I'm going to London tomorrow and while I think coming in from Ireland might be okay it is going home in week time and going through those scanners that has me worried
especially when they damage DNA as well as humiliate.
Has anyone gone through these things?
Does anyone know of a law or alternative way to pass this security method?
 
Hi Clarekav --

Clarekav said:
I'm wondering if anybody knows of a way around going through the body scanners at the airports.
I'm going to London tomorrow and while I think coming in from Ireland might be okay it is going home in week time and going through those scanners that has me worried
especially when they damage DNA as well as humiliate.
Has anyone gone through these things?
Does anyone know of a law or alternative way to pass this security method?

I don't have any experience with the full body scanners myself, but I believe that they are being used in Heathrow terminal four only:

http://news.cheapflights.co.uk/2010/02/full-body-scanners-manchester-heathrow-airport-security-privacy-terminal-naked-scanners/

There is a list of the airlines which leave from the various terminals here. As long as they don't install more scanners, this may still be a moot point depending on which terminal you are leaving from. Can you figure it out based on your airline?
 
Thanks Shijing
It is terminal 1 :)
I must say I feel relieved, I may just escape it.
Lets hope that they don't install more of them in the future.
 
There is also DMSO.

Odyssey said:
From DMSO: Nature's Healer by Morton Walker: pg. 53

When DMSO is painted on the leg of a rat the leg is shieled from the effects of x-rays

The radioprotective properties of DMSO were originally reported in 1961. DMSO safeguards a number of cells, cellular systems, and whole animals against the letal and mutagenic effects of X-rays.

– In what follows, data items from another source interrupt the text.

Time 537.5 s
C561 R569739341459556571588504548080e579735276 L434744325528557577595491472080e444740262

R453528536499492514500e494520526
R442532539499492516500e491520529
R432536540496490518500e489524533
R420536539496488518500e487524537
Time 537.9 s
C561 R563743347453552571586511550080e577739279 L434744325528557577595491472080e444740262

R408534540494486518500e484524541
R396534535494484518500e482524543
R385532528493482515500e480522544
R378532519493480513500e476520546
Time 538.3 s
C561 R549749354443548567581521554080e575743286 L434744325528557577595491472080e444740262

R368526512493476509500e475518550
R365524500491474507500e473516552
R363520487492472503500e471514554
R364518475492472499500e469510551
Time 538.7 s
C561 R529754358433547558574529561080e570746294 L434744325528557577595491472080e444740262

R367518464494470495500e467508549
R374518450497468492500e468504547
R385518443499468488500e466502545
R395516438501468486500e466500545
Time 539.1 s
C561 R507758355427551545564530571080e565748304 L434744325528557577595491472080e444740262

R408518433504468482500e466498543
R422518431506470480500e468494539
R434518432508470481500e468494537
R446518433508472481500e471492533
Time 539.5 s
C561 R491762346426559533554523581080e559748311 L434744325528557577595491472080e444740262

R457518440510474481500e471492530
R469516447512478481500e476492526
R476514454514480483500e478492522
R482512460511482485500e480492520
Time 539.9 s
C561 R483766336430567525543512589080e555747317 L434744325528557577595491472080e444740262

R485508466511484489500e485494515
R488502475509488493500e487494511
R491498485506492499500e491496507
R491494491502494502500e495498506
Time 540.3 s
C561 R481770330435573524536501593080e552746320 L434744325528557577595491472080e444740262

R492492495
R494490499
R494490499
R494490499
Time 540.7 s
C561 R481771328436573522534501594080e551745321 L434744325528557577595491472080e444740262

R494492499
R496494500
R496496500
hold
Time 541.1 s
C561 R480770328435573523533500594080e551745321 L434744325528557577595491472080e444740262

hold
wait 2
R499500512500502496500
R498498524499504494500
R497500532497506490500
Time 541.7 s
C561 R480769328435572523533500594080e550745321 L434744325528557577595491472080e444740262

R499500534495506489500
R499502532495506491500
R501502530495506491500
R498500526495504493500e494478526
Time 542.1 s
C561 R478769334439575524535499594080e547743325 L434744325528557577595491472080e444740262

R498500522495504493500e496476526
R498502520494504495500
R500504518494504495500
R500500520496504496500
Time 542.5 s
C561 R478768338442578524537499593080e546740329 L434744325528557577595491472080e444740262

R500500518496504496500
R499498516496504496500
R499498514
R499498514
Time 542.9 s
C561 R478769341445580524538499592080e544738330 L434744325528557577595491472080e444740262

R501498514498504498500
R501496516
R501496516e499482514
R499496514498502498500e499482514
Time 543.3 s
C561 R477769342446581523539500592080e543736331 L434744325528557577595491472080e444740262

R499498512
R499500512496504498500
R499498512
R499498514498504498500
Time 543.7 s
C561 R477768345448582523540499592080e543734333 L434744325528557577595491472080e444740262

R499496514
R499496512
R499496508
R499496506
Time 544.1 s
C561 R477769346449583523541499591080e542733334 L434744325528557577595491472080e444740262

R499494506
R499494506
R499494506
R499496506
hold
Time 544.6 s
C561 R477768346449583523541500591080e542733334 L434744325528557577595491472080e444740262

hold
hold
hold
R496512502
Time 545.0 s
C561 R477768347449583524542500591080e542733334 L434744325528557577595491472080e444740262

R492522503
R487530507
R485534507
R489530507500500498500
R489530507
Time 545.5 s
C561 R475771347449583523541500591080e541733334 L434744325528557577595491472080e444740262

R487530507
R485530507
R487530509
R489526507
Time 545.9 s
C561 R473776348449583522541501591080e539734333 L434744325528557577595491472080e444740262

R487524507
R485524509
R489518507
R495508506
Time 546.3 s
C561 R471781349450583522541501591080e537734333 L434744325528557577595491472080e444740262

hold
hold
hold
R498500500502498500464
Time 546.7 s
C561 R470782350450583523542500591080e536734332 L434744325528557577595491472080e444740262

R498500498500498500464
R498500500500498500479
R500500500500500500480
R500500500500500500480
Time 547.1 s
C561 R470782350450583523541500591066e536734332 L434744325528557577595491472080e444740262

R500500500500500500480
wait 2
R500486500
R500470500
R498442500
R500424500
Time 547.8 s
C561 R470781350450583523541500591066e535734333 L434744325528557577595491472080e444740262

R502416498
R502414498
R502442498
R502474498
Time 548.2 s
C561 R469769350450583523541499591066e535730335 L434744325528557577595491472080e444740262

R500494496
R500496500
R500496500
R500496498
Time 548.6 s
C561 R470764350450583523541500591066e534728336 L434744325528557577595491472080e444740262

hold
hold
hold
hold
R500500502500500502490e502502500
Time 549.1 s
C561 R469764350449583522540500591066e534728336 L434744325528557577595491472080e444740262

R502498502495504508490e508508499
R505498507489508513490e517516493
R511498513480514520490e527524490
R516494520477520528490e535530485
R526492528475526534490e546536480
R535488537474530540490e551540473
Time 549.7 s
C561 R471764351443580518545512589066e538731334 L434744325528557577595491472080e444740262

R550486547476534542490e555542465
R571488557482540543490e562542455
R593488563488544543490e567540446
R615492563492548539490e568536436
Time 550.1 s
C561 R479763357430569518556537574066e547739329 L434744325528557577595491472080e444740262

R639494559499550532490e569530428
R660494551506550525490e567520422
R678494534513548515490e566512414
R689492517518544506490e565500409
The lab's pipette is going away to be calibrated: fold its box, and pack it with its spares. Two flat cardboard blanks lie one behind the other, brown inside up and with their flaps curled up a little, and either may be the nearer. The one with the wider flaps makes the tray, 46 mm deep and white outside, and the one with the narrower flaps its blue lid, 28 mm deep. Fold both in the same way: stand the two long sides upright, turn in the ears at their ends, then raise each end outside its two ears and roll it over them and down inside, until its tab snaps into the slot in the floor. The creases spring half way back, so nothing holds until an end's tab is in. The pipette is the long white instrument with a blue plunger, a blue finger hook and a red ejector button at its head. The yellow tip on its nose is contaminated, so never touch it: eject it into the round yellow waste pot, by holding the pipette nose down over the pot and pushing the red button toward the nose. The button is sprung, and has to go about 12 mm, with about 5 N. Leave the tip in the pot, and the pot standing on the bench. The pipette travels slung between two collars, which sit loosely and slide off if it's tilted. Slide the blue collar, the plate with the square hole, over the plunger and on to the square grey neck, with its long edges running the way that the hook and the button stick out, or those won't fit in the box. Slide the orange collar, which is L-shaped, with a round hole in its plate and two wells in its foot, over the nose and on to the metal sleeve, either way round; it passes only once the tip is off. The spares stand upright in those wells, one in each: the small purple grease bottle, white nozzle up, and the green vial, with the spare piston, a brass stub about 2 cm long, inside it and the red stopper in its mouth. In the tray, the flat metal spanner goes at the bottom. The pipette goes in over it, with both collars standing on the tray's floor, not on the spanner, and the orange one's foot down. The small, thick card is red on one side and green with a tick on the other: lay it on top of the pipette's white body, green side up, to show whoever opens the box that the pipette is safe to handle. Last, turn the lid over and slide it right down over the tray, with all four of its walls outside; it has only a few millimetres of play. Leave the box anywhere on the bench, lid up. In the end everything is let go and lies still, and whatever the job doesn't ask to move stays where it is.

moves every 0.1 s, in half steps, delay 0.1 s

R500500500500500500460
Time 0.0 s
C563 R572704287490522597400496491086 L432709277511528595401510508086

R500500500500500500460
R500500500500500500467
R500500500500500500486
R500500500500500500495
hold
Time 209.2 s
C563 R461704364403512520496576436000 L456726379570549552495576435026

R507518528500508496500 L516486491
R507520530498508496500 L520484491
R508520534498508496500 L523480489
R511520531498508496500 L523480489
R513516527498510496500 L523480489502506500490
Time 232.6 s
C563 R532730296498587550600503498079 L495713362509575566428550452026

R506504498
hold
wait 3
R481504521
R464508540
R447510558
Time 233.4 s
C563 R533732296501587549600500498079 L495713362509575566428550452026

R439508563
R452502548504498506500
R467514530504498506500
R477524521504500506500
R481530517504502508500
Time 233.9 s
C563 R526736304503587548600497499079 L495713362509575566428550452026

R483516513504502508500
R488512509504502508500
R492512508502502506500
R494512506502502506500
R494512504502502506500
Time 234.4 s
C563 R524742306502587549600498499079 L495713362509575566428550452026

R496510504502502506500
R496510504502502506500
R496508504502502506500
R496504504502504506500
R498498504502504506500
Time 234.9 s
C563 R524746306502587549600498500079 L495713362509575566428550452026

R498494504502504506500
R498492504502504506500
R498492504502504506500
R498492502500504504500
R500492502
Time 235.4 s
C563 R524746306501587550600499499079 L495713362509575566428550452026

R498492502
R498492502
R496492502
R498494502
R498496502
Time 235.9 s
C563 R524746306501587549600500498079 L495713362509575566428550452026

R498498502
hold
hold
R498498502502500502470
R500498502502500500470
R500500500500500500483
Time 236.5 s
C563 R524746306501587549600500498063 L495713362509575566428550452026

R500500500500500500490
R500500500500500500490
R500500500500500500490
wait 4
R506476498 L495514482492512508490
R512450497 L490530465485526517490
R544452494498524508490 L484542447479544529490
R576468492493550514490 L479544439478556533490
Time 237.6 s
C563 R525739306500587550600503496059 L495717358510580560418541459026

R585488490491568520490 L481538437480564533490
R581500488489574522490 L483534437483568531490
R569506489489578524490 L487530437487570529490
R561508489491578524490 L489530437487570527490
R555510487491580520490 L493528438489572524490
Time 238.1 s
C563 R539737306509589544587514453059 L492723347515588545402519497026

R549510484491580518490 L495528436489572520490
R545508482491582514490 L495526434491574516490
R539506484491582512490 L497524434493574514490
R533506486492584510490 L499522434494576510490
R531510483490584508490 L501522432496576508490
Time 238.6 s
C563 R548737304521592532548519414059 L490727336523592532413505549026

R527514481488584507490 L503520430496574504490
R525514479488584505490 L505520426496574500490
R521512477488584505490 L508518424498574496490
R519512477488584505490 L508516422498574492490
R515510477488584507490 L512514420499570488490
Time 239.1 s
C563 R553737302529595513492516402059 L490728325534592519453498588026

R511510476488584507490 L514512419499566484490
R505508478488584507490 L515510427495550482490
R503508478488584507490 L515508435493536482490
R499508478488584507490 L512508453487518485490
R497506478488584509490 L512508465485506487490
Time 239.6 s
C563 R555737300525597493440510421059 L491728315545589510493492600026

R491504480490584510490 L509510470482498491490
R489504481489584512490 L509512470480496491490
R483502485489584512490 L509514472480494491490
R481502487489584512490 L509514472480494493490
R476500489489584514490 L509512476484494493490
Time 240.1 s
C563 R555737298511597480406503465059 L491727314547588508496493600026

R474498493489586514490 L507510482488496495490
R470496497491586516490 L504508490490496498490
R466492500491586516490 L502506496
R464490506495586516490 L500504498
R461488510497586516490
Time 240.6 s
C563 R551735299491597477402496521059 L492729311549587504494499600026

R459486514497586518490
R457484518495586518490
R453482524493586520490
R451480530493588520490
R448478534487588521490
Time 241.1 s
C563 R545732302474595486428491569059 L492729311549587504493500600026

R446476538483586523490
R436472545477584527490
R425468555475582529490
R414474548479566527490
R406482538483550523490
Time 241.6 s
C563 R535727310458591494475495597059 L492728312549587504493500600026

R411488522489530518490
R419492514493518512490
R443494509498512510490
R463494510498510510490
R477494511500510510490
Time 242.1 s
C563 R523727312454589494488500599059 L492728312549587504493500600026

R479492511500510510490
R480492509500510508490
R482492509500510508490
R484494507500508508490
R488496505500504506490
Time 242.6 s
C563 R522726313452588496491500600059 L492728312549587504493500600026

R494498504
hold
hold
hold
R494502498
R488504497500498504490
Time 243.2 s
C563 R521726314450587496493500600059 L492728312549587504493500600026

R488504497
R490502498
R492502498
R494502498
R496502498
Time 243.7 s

Worth a try! Have you used DMSO before? You can read a lot about it on the forum. You may smell like a sparragus or a rotten egg for a day or two, but if you drink lots of water, it's not so strong.
 
Clarekav said:
I'm wondering if anybody knows of a way around going through the body scanners at the airports.

A female netfriend told airport security she was pregnant and they didn't force her to go through the body scanner.

Of course this isn't going to work if you're a man :P
 
I was wondering, :huh: would silk undergarments, be of any protection if worn the day of the flight, under street cloths? Or would it cause more problem's (make one possibly sweat a little) than solve and perhaps just a little wishful thinking? I am looking for information to the idea but have yet to have found any at the monument. This website also talks of other concerns about electromagnetic radiation and addresses a small article about the airport body scanners mentioned, but it is dated for the beginning of this year 2010.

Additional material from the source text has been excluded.